Um dos maiores exemplos desse trabalho é Gustavo Santana. O atacante de 20 anos assumiu a vaga de Jonathan Calleri durante a lesão do argentino e marcou na vitória por 2 a 1 sobre o Red Bull Bragantino, resultado que encerrou uma sequência de dez jogos sem vitória do São Paulo no Brasileirão. Antes de chegar ao Tricolor, ele havia sido comprado pelo Cuiabá, treinou com o elenco profissional, mas não conseguiu emplacar sequência — no mercado, era considerado disponível e barato.

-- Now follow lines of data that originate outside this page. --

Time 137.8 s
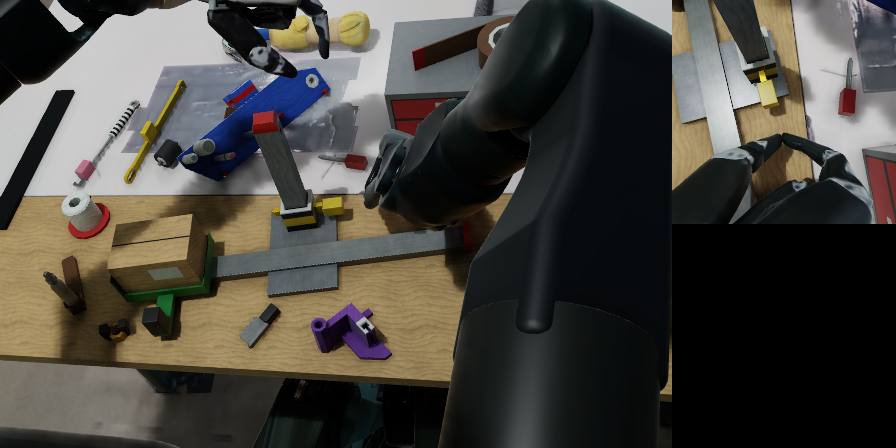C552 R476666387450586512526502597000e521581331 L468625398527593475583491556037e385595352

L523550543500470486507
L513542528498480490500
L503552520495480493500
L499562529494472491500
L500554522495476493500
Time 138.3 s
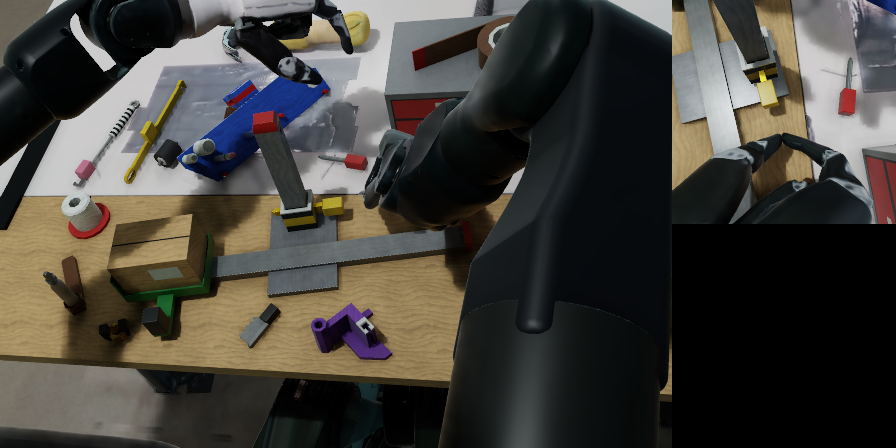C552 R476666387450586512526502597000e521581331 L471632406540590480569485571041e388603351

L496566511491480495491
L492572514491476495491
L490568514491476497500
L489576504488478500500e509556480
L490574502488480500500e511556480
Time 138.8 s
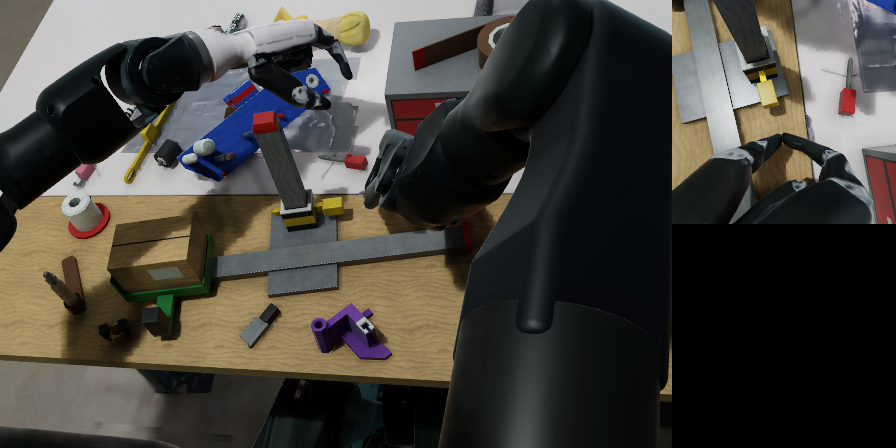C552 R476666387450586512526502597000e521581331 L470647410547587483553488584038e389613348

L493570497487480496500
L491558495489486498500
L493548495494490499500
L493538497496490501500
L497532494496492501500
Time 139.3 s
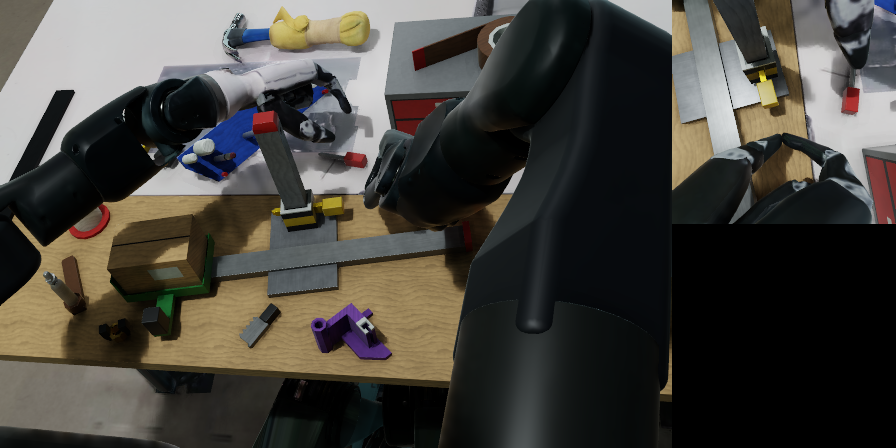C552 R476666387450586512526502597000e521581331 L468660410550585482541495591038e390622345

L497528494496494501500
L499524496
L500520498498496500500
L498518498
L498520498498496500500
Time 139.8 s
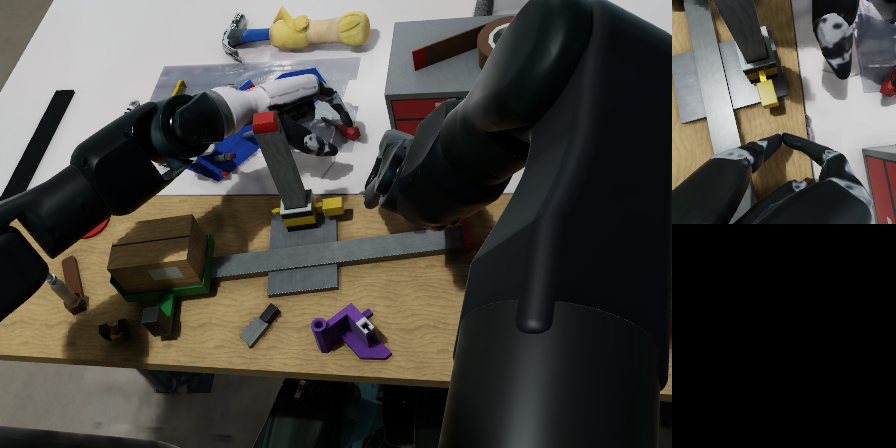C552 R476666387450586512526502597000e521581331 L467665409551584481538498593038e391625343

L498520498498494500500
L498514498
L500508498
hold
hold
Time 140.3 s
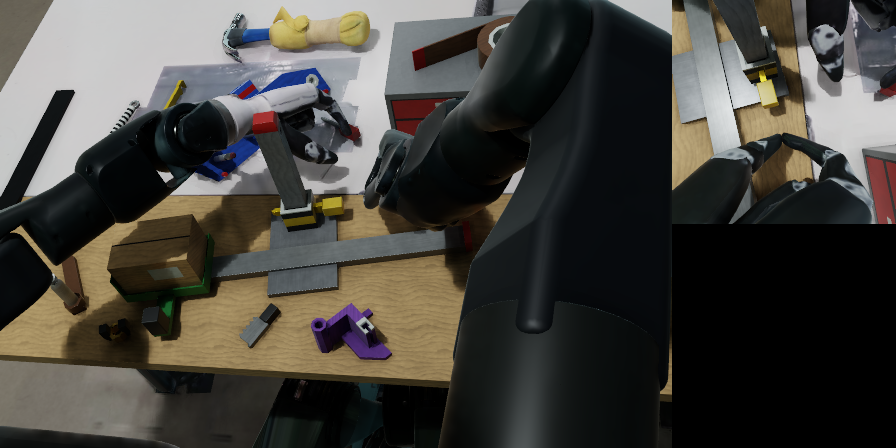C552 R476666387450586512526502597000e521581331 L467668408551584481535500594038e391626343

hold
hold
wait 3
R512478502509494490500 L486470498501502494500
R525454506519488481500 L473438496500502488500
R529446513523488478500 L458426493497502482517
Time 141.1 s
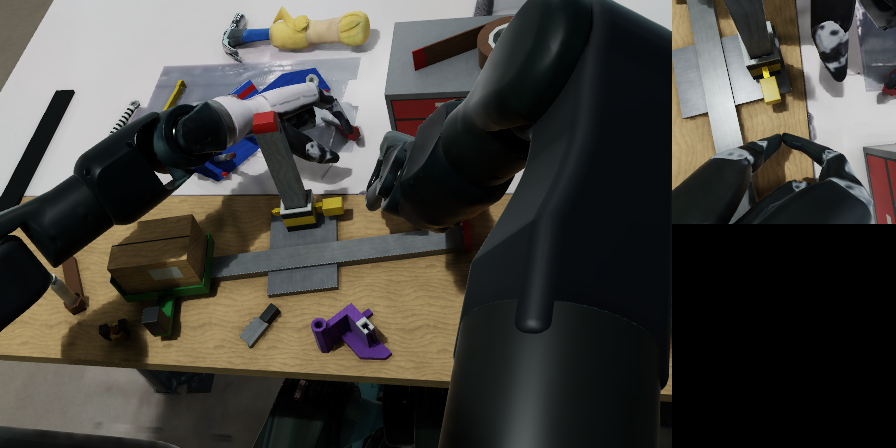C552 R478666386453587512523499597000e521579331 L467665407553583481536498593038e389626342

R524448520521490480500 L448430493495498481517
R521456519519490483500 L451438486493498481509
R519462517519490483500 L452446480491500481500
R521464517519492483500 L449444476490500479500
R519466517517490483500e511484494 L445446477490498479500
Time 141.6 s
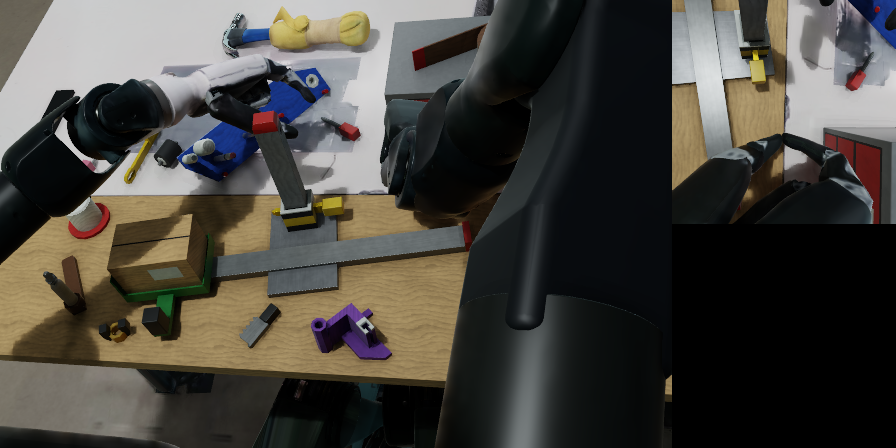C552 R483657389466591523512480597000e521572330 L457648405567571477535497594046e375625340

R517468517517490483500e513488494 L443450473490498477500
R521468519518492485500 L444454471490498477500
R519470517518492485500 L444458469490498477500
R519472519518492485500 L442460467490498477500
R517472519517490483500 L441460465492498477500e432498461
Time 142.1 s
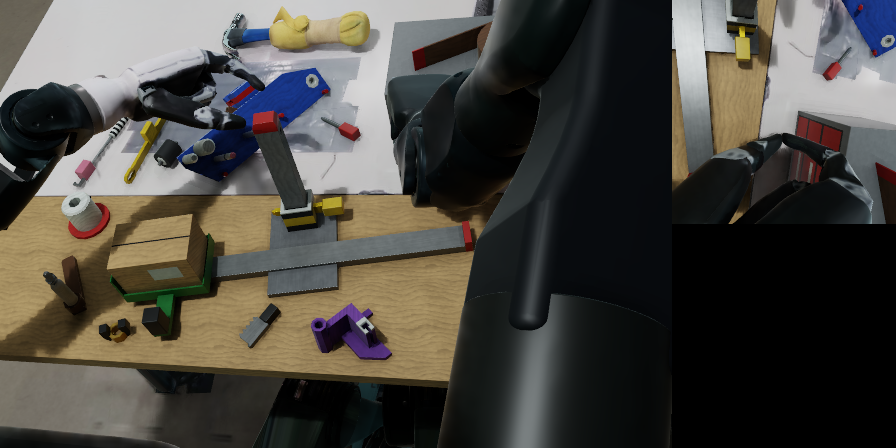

Em entrevista à jornalista Izabella Gianolla, Luan Henrique Faria Carillo, coordenador de Mercado e Captação do São Paulo, explicou a lógica por trás dessas descobertas: “Tudo parte de duas portas de entrada: a indicação externa, quando alguém de fora aponta um jogador, e a indicação interna, vinda da nossa própria estrutura. A partir daí, fazemos uma análise prévia — o atleta pode seguir para monitoramento ou ser descartado logo ali, dependendo do encaixe com o que buscamos.”
Cada um dos nomes recentes teve um caminho diferente até o São Paulo. Djhordney pertencia ao Novorizontino e estava emprestado ao Palmeiras — o departamento de captação monitorou de perto a situação contratual dele, identificou a possibilidade de devolução ao clube de origem e se antecipou aos concorrentes, garantindo primeiro o empréstimo sem custos e, depois, a compra definitiva.
Já Gustavo Santana era um jogador que havia perdido espaço no mercado após não conseguir sequência no Cuiabá, apesar de ter sido destaque na Copa São Paulo de 2024. Os indicadores internos do clube, porém, apontavam potencial, o que levou o São Paulo a montar uma operação de baixo risco: primeiro por empréstimo, depois com a compra efetivada. Hoje, o atacante é um dos preferidos de Dorival Júnior, tendo ultrapassado nomes até mais experientes, como André Silva, na preferência do técnico.
A situação de Isac exigiu uma postura mais agressiva por parte do clube. Com passagens pelas seleções de base e já relacionado pelo profissional do Red Bull Bragantino, o jogador despertava interesse de outros clubes. Para evitar concorrência, o São Paulo se antecipou e investiu cerca de R$ 1 milhão na contratação.
O trabalho de captação não se limita a esses três nomes. Lucyan e Matheus Ferreira já vêm treinando junto ao elenco profissional e aguardam oportunidade, enquanto Marvin Ávila, jovem vindo da Guatemala, também chamou atenção interna do departamento. Segundo Luan, ambos apresentam indicadores considerados consistentes e podem, no futuro, gerar retorno tanto esportivo quanto financeiro ao clube.
Para o coordenador, o diferencial do São Paulo está em tratar essas descobertas como parte de um processo estruturado, e não como apostas pontuais: “Todos passaram pelo mesmo funil: observação constante, dados organizados e decisão colegiada no momento certo, o que muitas vezes significa agir antes da concorrência, com base em informação e não em impulso. É exatamente essa disciplina de processo que buscamos manter em cada movimento do departamento.”
Essa metodologia é aplicada desde o Sub-15 até o Sub-20. Já nas categorias mais jovens, do Sub-9 ao Sub-14, o trabalho funciona principalmente por captação ativa, com observações em projetos, competições regionais, escolas do próprio São Paulo e outros espaços — sempre com integração constante entre o departamento de base e o de mercado do time profissional, por meio de reuniões presenciais e online.